Canada Geese are common in our area and most are considered permanent residents. There will also be flocks of migrating geese that spend their winter in our area. The majority of these migrating geese will be Canada Geese but there are other geese species that are less frequently seen. The Spring Creek Marina, South Fork State Recreation Area and Ruby Lake National Wildlife Refuge are all possible locations to see geese. Geese are also found in Elko on the Golf Course and along the Humboldt River when the water is open. The pictures accompanying this article were taken at the Spring Creek Marina.
The more common Canada Goose is a big waterbird (length: 29.9-43.3 in. wingspan: 50 – 66.9 in.) with a long neck, large body, large webbed feet and a wide, flat bill. Canada Geese eat grain from fields, graze on grass and dabble in shallow water by tipping forward and extending their necks underwater. Most of the year they are found in large flocks and many of the birds may be related to one another. They mate for life and pairs remain together throughout the year. As long as there is some open water and available food resources they can remain in areas where temperatures are extremely cold.
The Snow Goose is a medium-sized goose (length: 27.2-32.7 in. wingspan: 54.3 in) with a hefty bill and long, thick neck. It is a white-bodied goose with black wingtips that are barely visible on the ground but noticeable in flight. The pink bill has a dark line along it, often called a “grinning patch” or “black lips.” Juveniles are slightly smaller than adults. All Snow Geese migrate, making long flights broken up by long stopovers in staging areas. They fly quickly and at high altitudes in narrow flight lanes, heading more or less due south from the breeding grounds on the arctic tundra to a wintering site at roughly the same longitude. They prefer the protection of being with other geese. Groups of Snow Geese numbering in the thousands can be found in other wintering areas. They are not common in our area and it is typical for less than a dozen birds to be found here with Canada Geese flocks.

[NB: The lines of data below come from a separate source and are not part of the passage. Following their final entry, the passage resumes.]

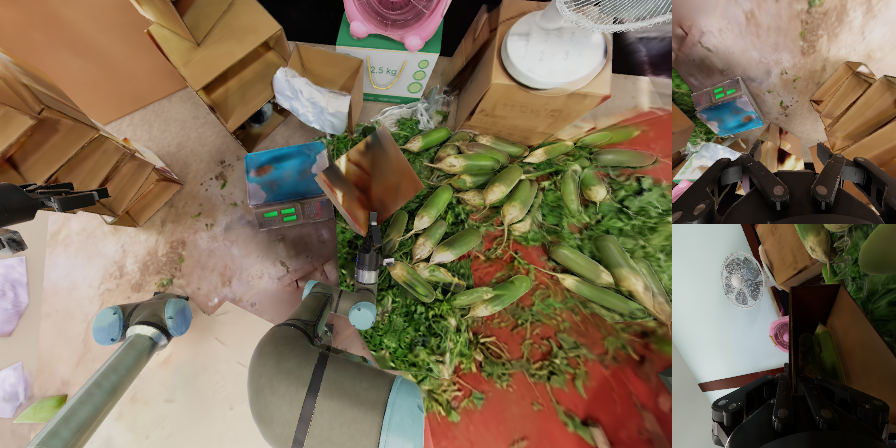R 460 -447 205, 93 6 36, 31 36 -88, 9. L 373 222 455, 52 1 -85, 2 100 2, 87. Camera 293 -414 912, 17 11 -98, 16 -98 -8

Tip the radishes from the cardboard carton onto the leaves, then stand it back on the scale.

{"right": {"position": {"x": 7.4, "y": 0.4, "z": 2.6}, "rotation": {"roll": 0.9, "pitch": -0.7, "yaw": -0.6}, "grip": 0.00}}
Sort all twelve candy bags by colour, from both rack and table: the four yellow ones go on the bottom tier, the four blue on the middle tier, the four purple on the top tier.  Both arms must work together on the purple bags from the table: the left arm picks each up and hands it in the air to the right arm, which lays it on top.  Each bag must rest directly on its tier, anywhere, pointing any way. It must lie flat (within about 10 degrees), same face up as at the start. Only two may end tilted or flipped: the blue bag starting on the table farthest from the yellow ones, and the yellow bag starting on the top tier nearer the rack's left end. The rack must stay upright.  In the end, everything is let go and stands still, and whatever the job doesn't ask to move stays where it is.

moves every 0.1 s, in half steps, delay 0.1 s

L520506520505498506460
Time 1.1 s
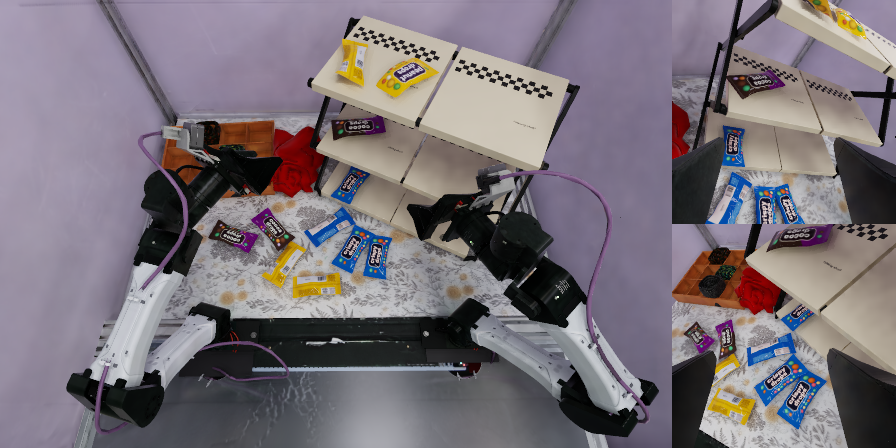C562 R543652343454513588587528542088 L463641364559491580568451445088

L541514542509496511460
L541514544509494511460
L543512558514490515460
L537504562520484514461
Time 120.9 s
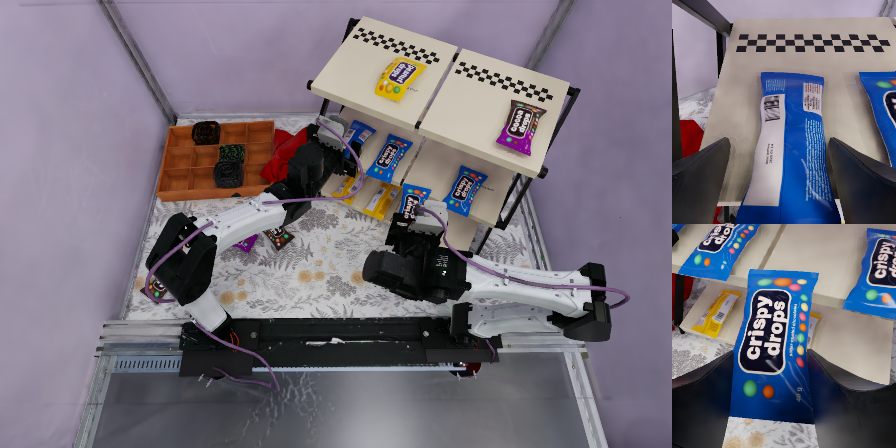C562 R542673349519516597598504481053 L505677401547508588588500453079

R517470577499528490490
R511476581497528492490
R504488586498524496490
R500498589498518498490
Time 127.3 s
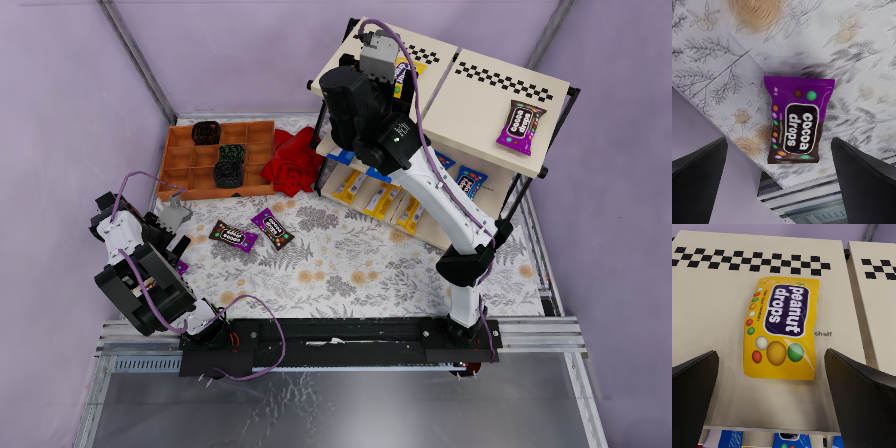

Snow Geese eat grasses, sedges, rushes, forbs, horsetails, shrubs, and willows. They will consume nearly any part of a plant—including seeds, stems, leaves, tubers, and roots—either by grazing, shearing plants off at ground level, or ripping entire stems from the ground. They also mate for life.
The less common Greater White-fronted Goose is a medium-sized (length: 25.2-31.9 in. wingspan: 53.1 in), heavy-bodied goose with a small bill, thick orange legs, and a short neck. Adults are mostly brown with white feathering around the base of a pinkish-orange bill. Black barring marks the belly and the undertail is white. They often hang out in groups with Snow and Canada Geese, where their brown plumage and medium size should help separate them. They breed in the arctic tundra but winter further south mainly along the west coast, gulf coast and Mexico. During the winter they eat seeds, tubers and grasses. Greater White-fronted Geese form long-term pair bonds and stay together year-round. Pairs are often accompanied by their young for the first year or more.